The improvements really weren’t that surprising. First, OnMetal has better performance characteristics than the virtual machines we were using. Second, our old Cassandra setup was non-standard with Cloud Block Storage augmenting our local storage. With OnMetal, all the storage is local to the box — and lo and behold, local storage is faster! Still, it was nice to see confirmation that these machines, with no virtualization layer and whose performance are not impacted by noisy neighbors, help us operate much, much more efficiently.
The main challenge we did encounter was that a couple of the OnMetal nodes would reboot at random times. This only affected a handful of servers, most of them in our staging environment. For those occasions, we asked the OnMetal team to put the machine into maintenance mode so it would not get reprovisioned when we deleted it.
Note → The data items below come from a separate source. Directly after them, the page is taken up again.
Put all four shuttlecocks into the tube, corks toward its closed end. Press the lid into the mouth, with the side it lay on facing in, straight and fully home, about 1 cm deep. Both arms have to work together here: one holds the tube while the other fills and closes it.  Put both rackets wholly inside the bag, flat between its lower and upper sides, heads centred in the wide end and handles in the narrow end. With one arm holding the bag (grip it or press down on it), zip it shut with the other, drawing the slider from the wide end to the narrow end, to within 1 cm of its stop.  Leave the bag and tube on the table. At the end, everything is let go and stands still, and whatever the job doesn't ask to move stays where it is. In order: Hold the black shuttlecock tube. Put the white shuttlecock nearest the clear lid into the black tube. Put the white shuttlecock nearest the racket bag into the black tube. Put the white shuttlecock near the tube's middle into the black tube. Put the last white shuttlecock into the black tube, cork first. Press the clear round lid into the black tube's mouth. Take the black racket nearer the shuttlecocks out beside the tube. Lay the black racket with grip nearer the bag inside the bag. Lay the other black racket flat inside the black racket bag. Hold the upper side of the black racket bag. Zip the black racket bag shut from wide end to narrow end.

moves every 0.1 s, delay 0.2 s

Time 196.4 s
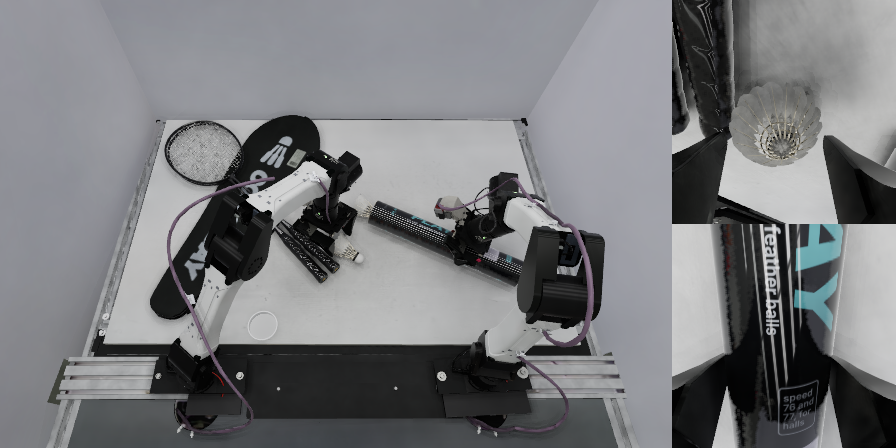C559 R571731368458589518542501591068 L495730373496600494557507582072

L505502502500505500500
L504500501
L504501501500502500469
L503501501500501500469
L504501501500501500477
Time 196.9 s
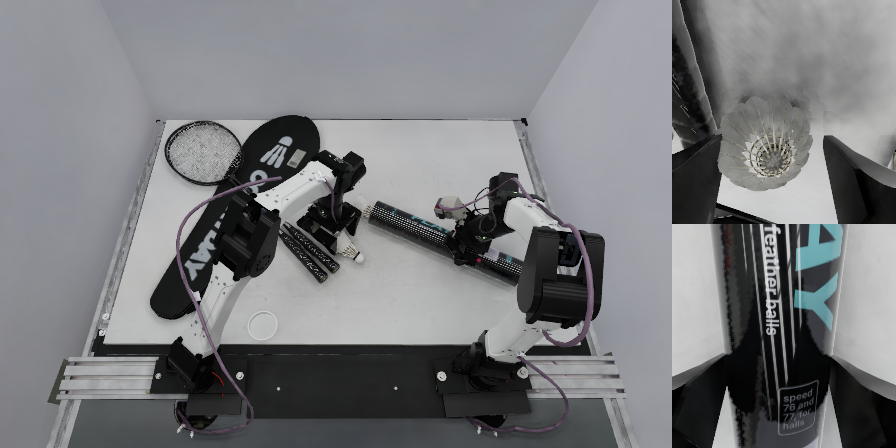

So far, simply removing a bad node and spinning up a new one has solved our problems.
Since this was a fairly serious issue, we worked directly with the OnMetal team to isolate the problem. Fortunately, because Cassandra is wonderfully resilient, a box going down for 30 to 45 seconds while it reboots isn’t that big of a deal, so we left one rebooting node so that we could research the problem. Eventually, the OnMetal team discovered that a firmware upgrade to the fan table solved the issue. The last of our rebooting servers has run smoothly for the past several weeks now. The OnMetal team has since deployed the fix throughout the entire fleet of OnMetal servers.
The only other thing we miss from our Performance Cloud days is direct console access. With our old public cloud servers, if there was ever a problem ssh’ing to a machine, we could always go through mycloud.rackspace.com and pull up the java -console app for that server. Since our OnMetal cluster has been very stable, we haven’t had the need for it. Still, the lack of this fallback still concerns the more cautious members of my team.
What did we gain?
- More reliability: by removing our dependencies on Cloud Block Storage and Cloud Networks, we reduced the number of services that could affect our operation. Plus, our OnMetal machines suffer much less chance of being affected by noisy neighbors, so these machines have a better chance of remaining stable.
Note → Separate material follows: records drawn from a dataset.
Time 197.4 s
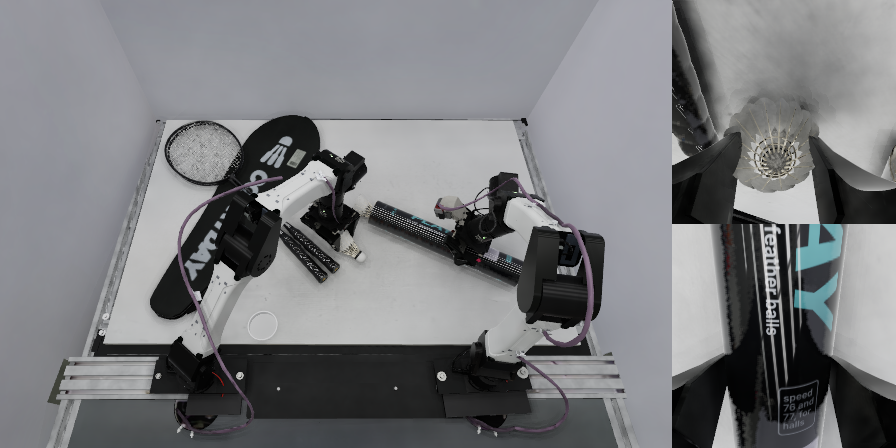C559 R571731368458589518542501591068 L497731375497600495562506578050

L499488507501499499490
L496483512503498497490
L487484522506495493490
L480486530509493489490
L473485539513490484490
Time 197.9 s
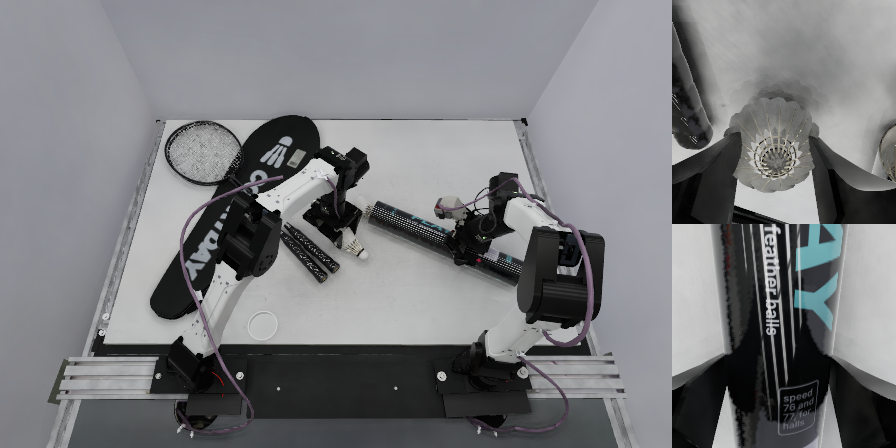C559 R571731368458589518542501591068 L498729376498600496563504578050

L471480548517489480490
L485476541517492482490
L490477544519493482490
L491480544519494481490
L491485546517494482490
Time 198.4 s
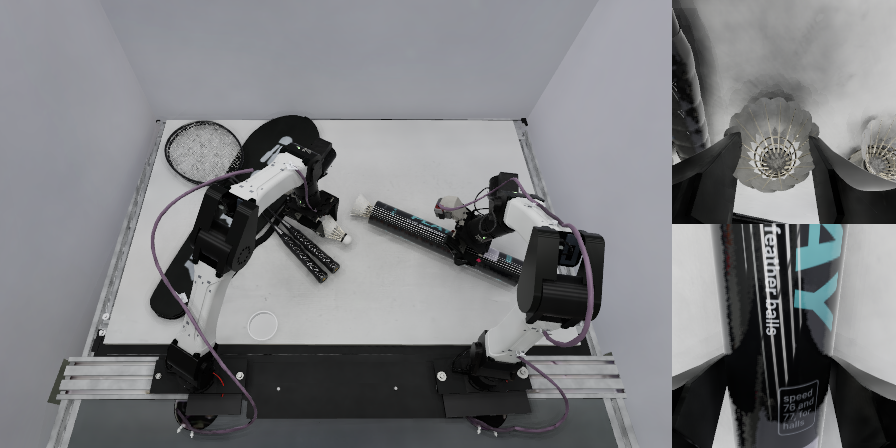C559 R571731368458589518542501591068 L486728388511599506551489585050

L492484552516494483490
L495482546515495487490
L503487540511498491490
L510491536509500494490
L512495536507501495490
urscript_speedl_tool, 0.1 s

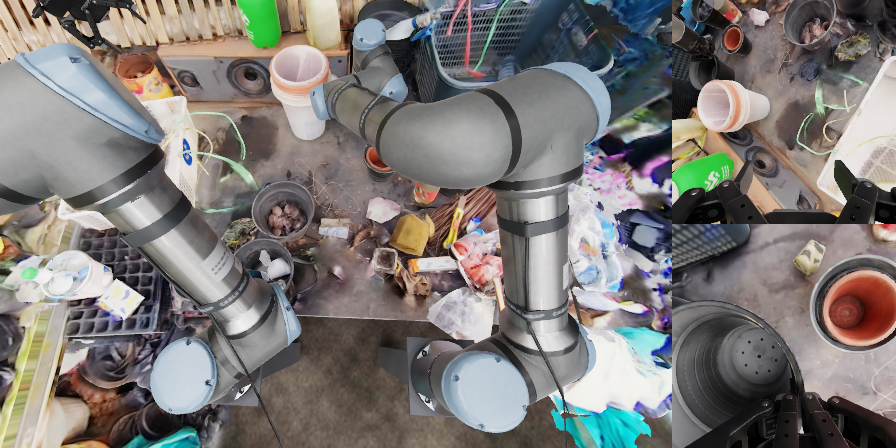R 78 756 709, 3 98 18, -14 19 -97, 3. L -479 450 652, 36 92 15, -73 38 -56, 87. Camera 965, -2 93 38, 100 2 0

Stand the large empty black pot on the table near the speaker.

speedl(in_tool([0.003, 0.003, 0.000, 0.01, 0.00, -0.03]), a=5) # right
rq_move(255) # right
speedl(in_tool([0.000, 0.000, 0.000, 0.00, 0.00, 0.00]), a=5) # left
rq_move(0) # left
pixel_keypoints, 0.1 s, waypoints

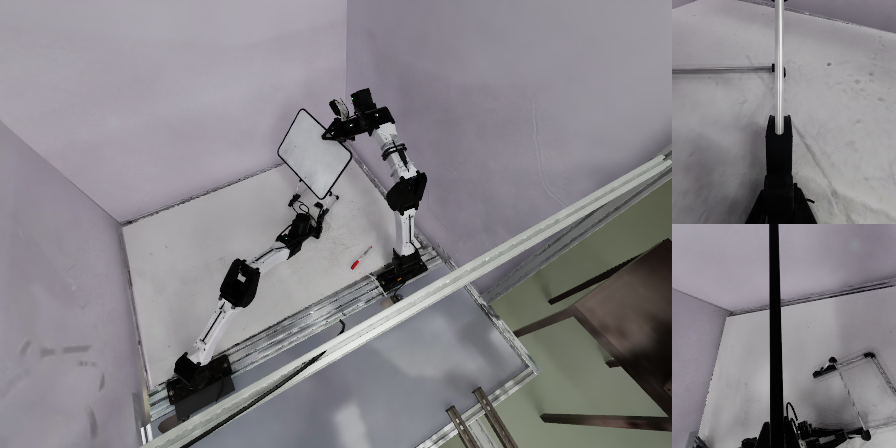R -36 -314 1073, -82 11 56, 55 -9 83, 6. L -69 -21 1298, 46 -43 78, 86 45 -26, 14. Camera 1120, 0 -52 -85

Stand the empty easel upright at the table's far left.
- Simpler setup: along the same lines as above, without Cloud Block Storage and Cloud Networks, our entire infrastructure is just simpler to set up and maintain.
- Reduced costs: simply put, it’s cheaper. I know, it sounds crazy! You get real, live hardware spun up just like it’s a cloud server, but for less money than the equivalent cloud server plus cloud block storage.
- More performance: we have more than double the RAM now, and even though our old servers had 16 virtual cores to OnMetal I/O nodes’ 10 cores, the performance of these new boxes far outpaces the old.
- More storage: even with Cloud Block Storage, we only provisioned 1.4TB of storage per server. The OnMetal I/O nodes come ready with 1.6TB, so we increased our capacity by 14 percent without even trying.
Finally, we gained real machines. We aren’t just being nostalgic for the good ol’ pre-cloud days: there is something comforting in the thought that our servers are independent, whole servers not beholden to the whim and mercy of some cruel hypervisor.
So far, the impact for the team of using real machines rather than virtual servers is night and day. We spend less time working on our infrastructure and more time working on moving our product forward. We’ll make that trade – especially if we save money in the process – any day of the week.